Capture and migration of mouse neutrophils from whole blood for TNF-Tg and WT mice. (A-C) Chemoattractant (fMLP) dose-response for neutrophils obtained from WT mice from a tail vein puncture, showing the chemotactic index, speed, and directional velocity (n = 3). (D-E) Representative micrographs of neutrophil capture out of whole blood for arthritic (TNF-Tg) and WT mice. (F-I) Difference in the number of neutrophils adhering to the P-selectin substrate, chemotactic index, directional velocity, and speed for neutrophils from TNF-Tg and WT mice. **P < .01. *P < .05. (F) n = 5. (G-I) n = 3. No observable migration for control (no fMLP). (D-E) Scale bars represent 100 μm. Error bars represent SEM. Phase-contrast images acquired using Slidebook Version 5.0.0.14 software with an Olympus IX-81 microscope using a 10× (NA = 0.30) objective at 37°C. Additional details on imaging are given in “Microscopy.”

Once we optimized the KOALA platform for mouse neutrophils, we demonstrated its utility and sensitivity for the characterization of neutrophil adhesion and chemotaxis properties in a mouse disease model.
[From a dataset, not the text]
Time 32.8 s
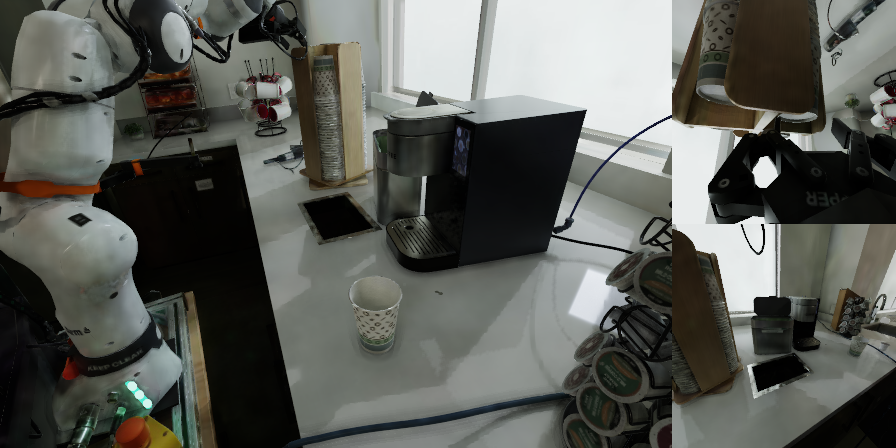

We obtained neutrophils from mice that spontaneously develop arthritis because of overexpression of human TNF-α29,30 (supplemental Videos 6 and 7). We found that neutrophils from these mice displayed a strong increase in adhesion (Figure 4D-F) and a significant decrease in directionality (Figure 4G) compared with controls. In addition, we observed a trend toward decreased speed and directional velocity for neutrophils from arthritic mice compared with WT (Figure 4H-I). We observed that roughly 1 order of magnitude more neutrophils from arthritic mice adhered to P-selectin–coated microchannels, as would be expected (Figure 4D-F). Furthermore, we saw a significant decrease in directionality (Figure 4G) of neutrophils from arthritic mice compared with controls, as well as a trend toward decreased speed and directional velocity for neutrophils from arthritic mice compared with WT mice (Figure 4H-I).

3D neutrophil chemotaxis

In addition to 2D embodiments of neutrophil chemotaxis, the KOALA platform can be used to study migration in 3D matrices with minimal modification of loading protocols. This was accomplished by flowing and polymerizing a hydrogel containing purified neutrophils into the microchannels. We show that neutrophil migration and automated tracking are readily achievable by analyzing the 2D projected migration path of the cells (Figure 5A; supplemental Video 8). We observed that neutrophils in the presence of a chemoattractant could migrate directionally in the 3D matrix, whereas cells in the control channels (no chemoattractant) were completely immobile (Figure 5A-B). In addition, we compared the 2D and 3D migration of human neutrophils in the presence of 100nM fMLP gradient (Figure 5C-E). Neutrophils migrating in 3D showed a trend of migrating with a slightly higher speed than the 2D case while being slightly less directional in their migration path. These results demonstrate that KOALA can be used to directly compare 2D and 3D neutrophil chemotaxis, which may be relevant for different physiologic conditions.

Figure 5

Migration of purified human neutrophils in a 3D collagen matrix. (A-B) Neutrophils tracked using JEX analysis, migrating in a 100nM gradient of fMLP compared with no observable migration in the control (gel with no chemoattractant). Colors represent the formation of the chemical gradient: red represents maximum chemoattractant source concentration; and yellow, the chemoattractant concentration at the sink. (C-E) Comparison of neutrophil migration in a 100nM gradient of fMLP for the 2D and 3D embodiments of the KOALA platform, showing the chemotactic index, speed, and directional velocity. Standard purification protocols were used for 3D migration experiments (see “3D neutrophil migration”). (A-B) Scale bars represent 100 μm. Error bars represent SEM. Phase-contrast images acquired using Slidebook Version 5.0.0.14 software with an Olympus IX-81 microscope using a 10× objective (NA = 0.30) at 37°C. Additional details on imaging are given in “Microscopy.”

Discussion

In this study, we report a microfluidic neutrophil chemotaxis platform that reduces sample volume requirements by orders of magnitude compared with traditional techniques, such as Boyden and Dunn assays. The KOALA platform provides increased functionality and allows for new applications by decoupling the gradient generation and migration aspects of the microfluidic platform. Using this approach, the chemoattractant conditions and the neutrophil migration environment can be controlled without the protocol for one negatively influencing the other. The KOALA chemotaxis platform uses a hydrogel to controllably diffuse the chemoattractant into the microchannels without inducing undesired flows, thereby increasing reliability of the gradient generation. The use of hydrogels has been shown to provide a semipermeable structural material for microfluidic devices that can mediate the transfer of soluble factors.31 In the KOALA platform, the hydrogel prevents unintended flow of the chemoattractant into the microchannel during the initial contact of the lid and base. Instead, the chemoattractant controllably diffuses into the microchannels because of the concentration gradient that exists between the source and sink.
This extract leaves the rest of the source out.